Data infrastructures are evolving and growing in many areas without being interoperable, giving rise to a phase of creolization, in which many inefficiencies in working with data retard innovation . Regarding chemistry as a large evolving infrastructure, with knowledge and data being generated on a daily basis, one can see not only many examples of such inefficiencies but also many practices that are still artisanal.
Chemistry needs models but chemistry also needs to recognize that models are models. The future demands of AI and ML in chemistry will require not only that data collection and storage be revolutionized but also that the predominant 2D Lewis and VSEPR bonding models be extended rationally and carefully to allow them to describe the phenomena that influence physical, chemical, biological and medicinal properties of molecules and aggregates.
Halloun’s view of paradigms , rather than Kuhn’s , appears to be most appropriate for chemistry.
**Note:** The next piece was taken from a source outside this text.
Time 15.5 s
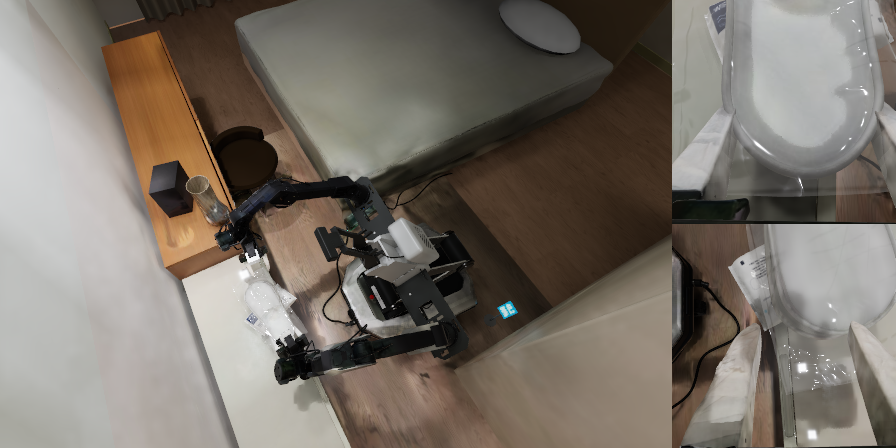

Existing, limping paradigms are typically extended pragmatically to encompass new situations. The personal nature of paradigms applies especially to different areas of chemistry. VSEPR, for instance, plays little or no role for most organic chemists. Indeed, these personal paradigms or folk ontologies not only vary from chemist to chemist but also over time. Chemists cherry pick their models to suit their needs. An organic chemist who uses predominantly the Lewis bonding picture or an inorganic chemist rooted in the VSEPR model switch quite happily to qualitative molecular-orbital arguments to explain electrocyclic reactions or the structure of ferrocene, even in teaching.
In contrast, cheminformatics will need to adopt a compact extended version of the Lewis/VSEPR model that relies as little as possible on arbitrary partitioning or analysis schemes and that can describe everything that needs to be described non-redundantly.
In this respect, the advent of AI and ML in chemistry can provide impetus for chemistry in general to recognize the role of models and to agree on unified, parsimonious model standards. This will not affect the everyday language of chemistry but may help understand the unique basis of chemical language.